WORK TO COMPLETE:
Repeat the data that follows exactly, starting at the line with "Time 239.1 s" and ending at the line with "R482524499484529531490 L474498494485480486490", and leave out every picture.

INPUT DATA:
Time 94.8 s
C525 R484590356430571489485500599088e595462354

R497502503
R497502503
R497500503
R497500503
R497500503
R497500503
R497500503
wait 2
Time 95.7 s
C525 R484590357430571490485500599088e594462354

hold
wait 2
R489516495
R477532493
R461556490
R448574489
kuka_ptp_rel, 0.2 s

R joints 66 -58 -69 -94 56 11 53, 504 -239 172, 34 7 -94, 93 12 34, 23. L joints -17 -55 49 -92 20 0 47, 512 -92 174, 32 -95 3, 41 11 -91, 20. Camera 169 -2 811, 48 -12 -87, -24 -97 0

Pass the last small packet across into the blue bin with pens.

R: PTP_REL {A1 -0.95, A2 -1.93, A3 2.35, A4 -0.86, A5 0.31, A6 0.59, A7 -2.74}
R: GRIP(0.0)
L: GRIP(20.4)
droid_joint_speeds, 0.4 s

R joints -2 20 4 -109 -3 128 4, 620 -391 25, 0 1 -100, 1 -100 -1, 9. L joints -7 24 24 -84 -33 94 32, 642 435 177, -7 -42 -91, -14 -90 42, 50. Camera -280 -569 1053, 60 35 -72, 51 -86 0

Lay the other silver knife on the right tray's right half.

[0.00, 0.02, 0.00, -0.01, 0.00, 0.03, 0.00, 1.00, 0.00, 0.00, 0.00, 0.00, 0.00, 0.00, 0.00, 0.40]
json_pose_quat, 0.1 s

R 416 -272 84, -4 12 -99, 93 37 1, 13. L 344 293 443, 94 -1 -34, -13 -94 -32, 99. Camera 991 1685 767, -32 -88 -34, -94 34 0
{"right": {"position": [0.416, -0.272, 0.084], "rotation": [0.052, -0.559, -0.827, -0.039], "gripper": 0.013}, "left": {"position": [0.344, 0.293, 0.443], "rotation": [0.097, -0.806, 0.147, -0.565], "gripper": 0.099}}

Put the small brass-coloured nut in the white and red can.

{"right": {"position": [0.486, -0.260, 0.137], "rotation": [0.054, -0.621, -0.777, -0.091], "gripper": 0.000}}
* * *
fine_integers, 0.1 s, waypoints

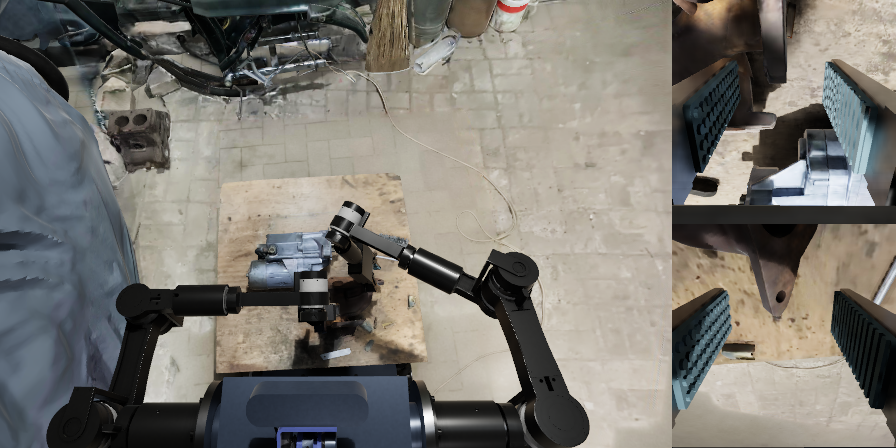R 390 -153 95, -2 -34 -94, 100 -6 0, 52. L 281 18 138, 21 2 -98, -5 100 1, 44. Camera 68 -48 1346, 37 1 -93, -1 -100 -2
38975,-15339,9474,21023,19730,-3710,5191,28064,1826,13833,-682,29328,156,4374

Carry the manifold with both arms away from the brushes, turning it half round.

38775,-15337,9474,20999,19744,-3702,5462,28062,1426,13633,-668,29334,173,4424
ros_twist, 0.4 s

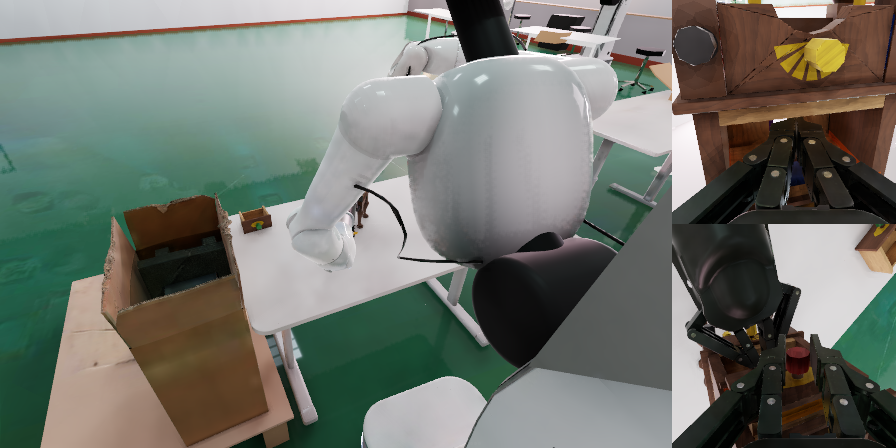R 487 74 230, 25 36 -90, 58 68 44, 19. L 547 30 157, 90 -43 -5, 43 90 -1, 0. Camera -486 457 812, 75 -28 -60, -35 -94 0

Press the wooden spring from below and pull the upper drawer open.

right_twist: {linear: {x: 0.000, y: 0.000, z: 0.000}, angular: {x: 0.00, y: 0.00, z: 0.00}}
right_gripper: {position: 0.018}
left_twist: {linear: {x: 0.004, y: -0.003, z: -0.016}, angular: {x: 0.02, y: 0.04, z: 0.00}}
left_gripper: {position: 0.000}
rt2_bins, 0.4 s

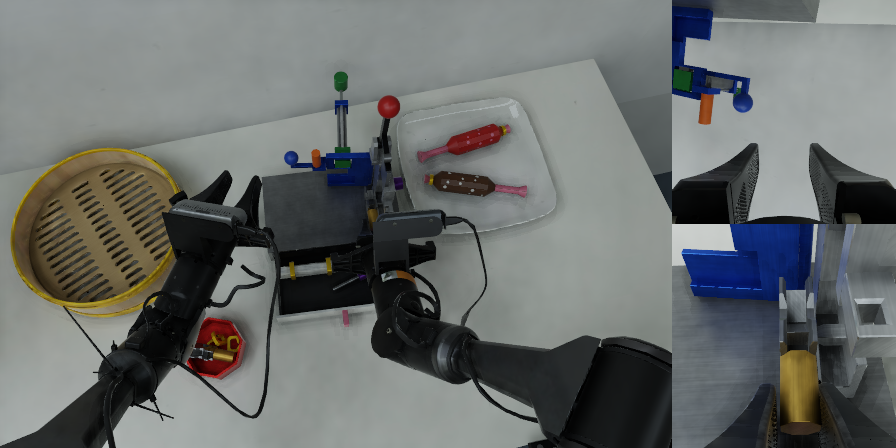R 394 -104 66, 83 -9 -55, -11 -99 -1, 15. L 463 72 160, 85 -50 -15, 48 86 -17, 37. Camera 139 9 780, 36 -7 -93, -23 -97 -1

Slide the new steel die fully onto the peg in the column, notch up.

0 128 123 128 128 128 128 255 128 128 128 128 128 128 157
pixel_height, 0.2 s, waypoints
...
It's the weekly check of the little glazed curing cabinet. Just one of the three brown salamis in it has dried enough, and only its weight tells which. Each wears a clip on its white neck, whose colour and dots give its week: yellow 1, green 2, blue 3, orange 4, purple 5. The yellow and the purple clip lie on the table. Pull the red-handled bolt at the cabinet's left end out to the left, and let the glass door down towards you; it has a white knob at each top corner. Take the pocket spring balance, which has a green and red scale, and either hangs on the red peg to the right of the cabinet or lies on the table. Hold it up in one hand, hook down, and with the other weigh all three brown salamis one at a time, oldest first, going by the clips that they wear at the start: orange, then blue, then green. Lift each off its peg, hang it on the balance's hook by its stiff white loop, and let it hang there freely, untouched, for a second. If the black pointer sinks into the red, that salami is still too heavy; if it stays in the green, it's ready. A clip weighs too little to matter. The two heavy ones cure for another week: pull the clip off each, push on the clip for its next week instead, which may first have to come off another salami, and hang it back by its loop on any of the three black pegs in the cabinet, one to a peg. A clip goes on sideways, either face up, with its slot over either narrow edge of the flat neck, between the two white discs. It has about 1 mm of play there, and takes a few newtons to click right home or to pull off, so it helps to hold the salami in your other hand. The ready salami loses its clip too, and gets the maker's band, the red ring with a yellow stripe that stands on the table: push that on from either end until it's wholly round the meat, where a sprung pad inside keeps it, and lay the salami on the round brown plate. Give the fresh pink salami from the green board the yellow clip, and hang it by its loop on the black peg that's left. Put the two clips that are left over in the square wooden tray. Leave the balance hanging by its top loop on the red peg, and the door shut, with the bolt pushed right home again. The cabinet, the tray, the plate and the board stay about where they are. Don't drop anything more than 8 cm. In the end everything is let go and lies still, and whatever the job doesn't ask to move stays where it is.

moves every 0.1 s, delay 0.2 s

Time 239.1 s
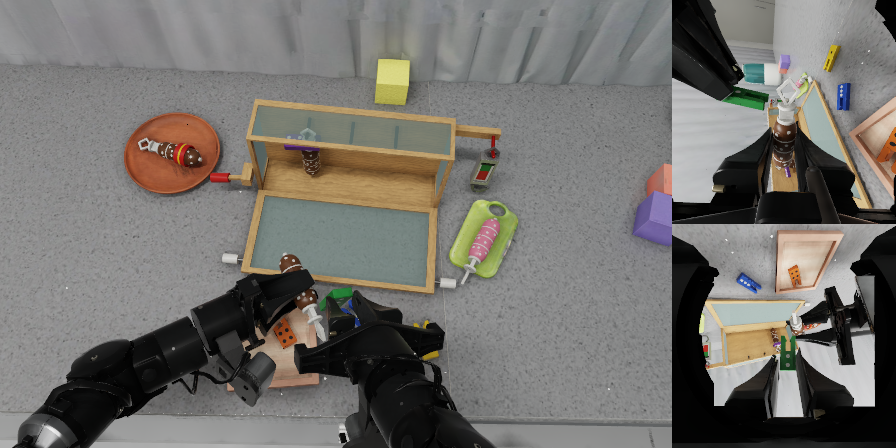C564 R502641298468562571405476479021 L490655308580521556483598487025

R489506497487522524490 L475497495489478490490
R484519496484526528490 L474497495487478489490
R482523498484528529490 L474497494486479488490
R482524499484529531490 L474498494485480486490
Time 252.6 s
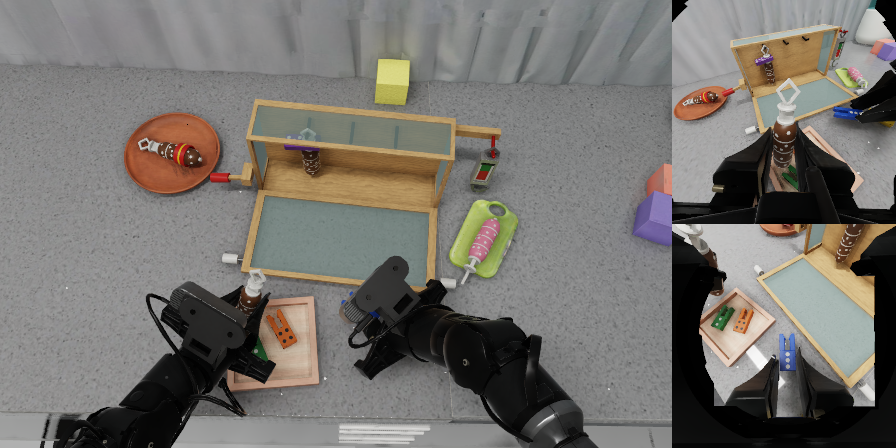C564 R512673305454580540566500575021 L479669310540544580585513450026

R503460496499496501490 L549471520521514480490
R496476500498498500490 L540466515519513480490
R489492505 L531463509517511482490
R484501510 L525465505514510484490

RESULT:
Time 239.1 s
C564 R502641298468562571405476479021 L490655308580521556483598487025

R489506497487522524490 L475497495489478490490
R484519496484526528490 L474497495487478489490
R482523498484528529490 L474497494486479488490
R482524499484529531490 L474498494485480486490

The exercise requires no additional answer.